For Lincoln to be in such a position of power was surprising in itself, especially considering his humble upbringing.

The son of a Kentucky frontiersman, Lincoln’s childhood and teenage years were full of hard work and struggles.

From his writings published by the White House Historical Association, Lincoln wrote:

“My mother, who died in my 10th year, was of a family of the name of Hanks. ... My father … removed from Kentucky to … Indiana, in my eighth year. … It was a wild region, with many bears and other wild animals still in the woods. There I grew up.” The 16th President of the United States Born: 1809 Died: 1865 Served: 1861 to 1865

Before He Was President

Lincoln made money in his early years by working on a farm and splitting rails for fences. He progressed into a captain role in the Black Hawk War and spent eight years in the Illinois legislature.

He married Mary Todd and fathered four boys, only one of whom lived to maturity. In 1858 Lincoln lost to Stephen A. Douglas for Senator but in debating with him gained a national reputation that catapulted him into the Republican nomination for President in 1860.

Major Policy

Upon his presidential victory, Lincoln made clear his policy toward secession, calling it illegal and letting the South know that he was willing to use force to defend federal law.

As president, he built the Republican party into a strong national organization while rallying most northern Democrats to the Union cause. On Jan. 1, 1863, he issued the Emancipation Proclamation.

Lincoln achieved a great deal during his presidency, winning re-election in 1864. But it was his ability to transcend major challenges while still resonating with the American people that set him apart.

The message of his second inaugural address is now inscribed on one wall of the Lincoln Memorial in Washington, D. C. It reads: “With malice toward none; with charity for all; with firmness in the right, as God gives us to see the right, let us strive on to finish the work we are in; to bind up the nation’s wounds.”

Lincoln was assassinated at Ford’s Theatre in Washington by John Wilkes Booth on Good Friday, April 14, 1865 — a tragic end for a tremendously respected president.

With the assassination of President Abraham Lincoln, Andrew Johnson became the 17th President of the United States, an old-fashioned southern Jacksonian Democrat of pronounced states’ rights views.

Born in Raleigh, North Carolina, in 1808, Johnson grew up in poverty. He was apprenticed to a tailor as a boy, but ran away.
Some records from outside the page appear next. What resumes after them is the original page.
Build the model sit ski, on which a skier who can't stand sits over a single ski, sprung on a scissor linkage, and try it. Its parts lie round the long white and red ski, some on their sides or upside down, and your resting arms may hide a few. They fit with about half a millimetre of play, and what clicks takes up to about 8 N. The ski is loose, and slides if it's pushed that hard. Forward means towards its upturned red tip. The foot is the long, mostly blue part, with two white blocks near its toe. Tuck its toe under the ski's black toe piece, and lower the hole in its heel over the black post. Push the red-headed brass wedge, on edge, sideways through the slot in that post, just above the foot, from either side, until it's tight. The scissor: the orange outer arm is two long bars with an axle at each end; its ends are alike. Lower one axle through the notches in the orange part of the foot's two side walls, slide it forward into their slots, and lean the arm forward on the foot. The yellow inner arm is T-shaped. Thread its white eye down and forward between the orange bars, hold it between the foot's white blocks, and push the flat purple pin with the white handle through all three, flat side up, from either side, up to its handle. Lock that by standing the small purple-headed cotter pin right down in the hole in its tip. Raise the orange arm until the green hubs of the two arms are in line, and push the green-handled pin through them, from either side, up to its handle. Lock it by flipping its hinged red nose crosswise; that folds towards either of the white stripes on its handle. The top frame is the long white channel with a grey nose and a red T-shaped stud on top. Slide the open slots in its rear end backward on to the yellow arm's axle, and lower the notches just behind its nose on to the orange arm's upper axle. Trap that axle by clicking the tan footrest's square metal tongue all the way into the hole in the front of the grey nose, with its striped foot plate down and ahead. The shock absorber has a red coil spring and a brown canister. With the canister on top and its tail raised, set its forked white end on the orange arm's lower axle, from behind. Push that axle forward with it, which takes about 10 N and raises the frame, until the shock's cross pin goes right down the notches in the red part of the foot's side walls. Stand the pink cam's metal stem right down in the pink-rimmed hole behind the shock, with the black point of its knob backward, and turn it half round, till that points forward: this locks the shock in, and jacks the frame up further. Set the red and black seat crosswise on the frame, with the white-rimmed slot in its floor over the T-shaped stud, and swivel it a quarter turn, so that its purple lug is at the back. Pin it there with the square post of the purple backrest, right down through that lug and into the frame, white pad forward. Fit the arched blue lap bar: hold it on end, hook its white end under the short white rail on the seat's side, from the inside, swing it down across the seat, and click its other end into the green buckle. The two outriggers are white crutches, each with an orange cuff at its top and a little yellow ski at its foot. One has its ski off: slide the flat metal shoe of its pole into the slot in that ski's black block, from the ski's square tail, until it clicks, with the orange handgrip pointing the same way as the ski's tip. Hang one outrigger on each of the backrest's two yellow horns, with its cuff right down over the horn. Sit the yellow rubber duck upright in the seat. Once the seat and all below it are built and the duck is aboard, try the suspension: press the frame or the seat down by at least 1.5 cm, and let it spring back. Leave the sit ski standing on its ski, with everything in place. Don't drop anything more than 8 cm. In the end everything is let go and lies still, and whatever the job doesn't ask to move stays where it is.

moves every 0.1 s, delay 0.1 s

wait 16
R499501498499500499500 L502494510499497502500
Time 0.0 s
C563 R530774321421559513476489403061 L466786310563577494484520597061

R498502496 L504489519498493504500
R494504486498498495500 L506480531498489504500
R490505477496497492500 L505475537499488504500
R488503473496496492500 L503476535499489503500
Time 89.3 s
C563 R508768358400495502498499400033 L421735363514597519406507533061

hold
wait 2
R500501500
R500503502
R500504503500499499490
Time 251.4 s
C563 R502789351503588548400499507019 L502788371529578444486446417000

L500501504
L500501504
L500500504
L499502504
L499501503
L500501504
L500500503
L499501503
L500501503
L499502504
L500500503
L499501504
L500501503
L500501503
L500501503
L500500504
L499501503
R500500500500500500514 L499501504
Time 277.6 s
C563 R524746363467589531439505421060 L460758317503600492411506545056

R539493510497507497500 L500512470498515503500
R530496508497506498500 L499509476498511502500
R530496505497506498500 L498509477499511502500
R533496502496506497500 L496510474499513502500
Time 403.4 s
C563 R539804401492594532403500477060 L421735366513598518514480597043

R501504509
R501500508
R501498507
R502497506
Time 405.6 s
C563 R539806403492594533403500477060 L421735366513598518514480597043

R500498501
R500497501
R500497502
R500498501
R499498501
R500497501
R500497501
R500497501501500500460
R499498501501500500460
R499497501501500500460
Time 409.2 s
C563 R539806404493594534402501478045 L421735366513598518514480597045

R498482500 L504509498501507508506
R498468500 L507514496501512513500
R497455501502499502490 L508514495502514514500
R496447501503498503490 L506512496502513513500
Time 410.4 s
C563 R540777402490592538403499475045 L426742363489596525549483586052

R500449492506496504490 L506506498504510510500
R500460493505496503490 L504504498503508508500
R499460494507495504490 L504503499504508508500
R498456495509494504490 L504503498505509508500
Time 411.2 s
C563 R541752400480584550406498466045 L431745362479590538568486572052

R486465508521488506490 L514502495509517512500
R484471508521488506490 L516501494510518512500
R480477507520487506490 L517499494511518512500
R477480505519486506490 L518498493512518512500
He opened a tailor shop in Greeneville, Tennessee, married Eliza McCardle, and participated in debates at the local academy.

Entering politics, he became an adept stump speaker, championing the common man and vilifying the plantation aristocracy. As a Member of the House of Representatives and the Senate in the 1840’s and ’50’s, he advocated a homestead bill to provide a free farm for the poor man.

During the secession crisis, Johnson remained in the Senate even when Tennessee seceded, which made him a hero in the North and a traitor in the eyes of most Southerners. In 1862 President Lincoln appointed him Military Governor of Tennessee, and Johnson used the state as a laboratory for reconstruction. In 1864 the Republicans, contending that their National Union Party was for all loyal men, nominated Johnson, a Southerner and a Democrat, for Vice President.

After Lincoln’s death, President Johnson proceeded to reconstruct the former Confederate States while Congress was not in session in 1865. He pardoned all who would take an oath of allegiance, but required leaders and men of wealth to obtain special Presidential pardons.

By the time Congress met in December 1865, most southern states were reconstructed, slavery was being abolished, but “black codes” to regulate the freed men were beginning to appear.

Radical Republicans in Congress moved vigorously to change Johnson’s program. They gained the support of northerners who were dismayed to see Southerners keeping many prewar leaders and imposing many prewar restrictions upon Negroes.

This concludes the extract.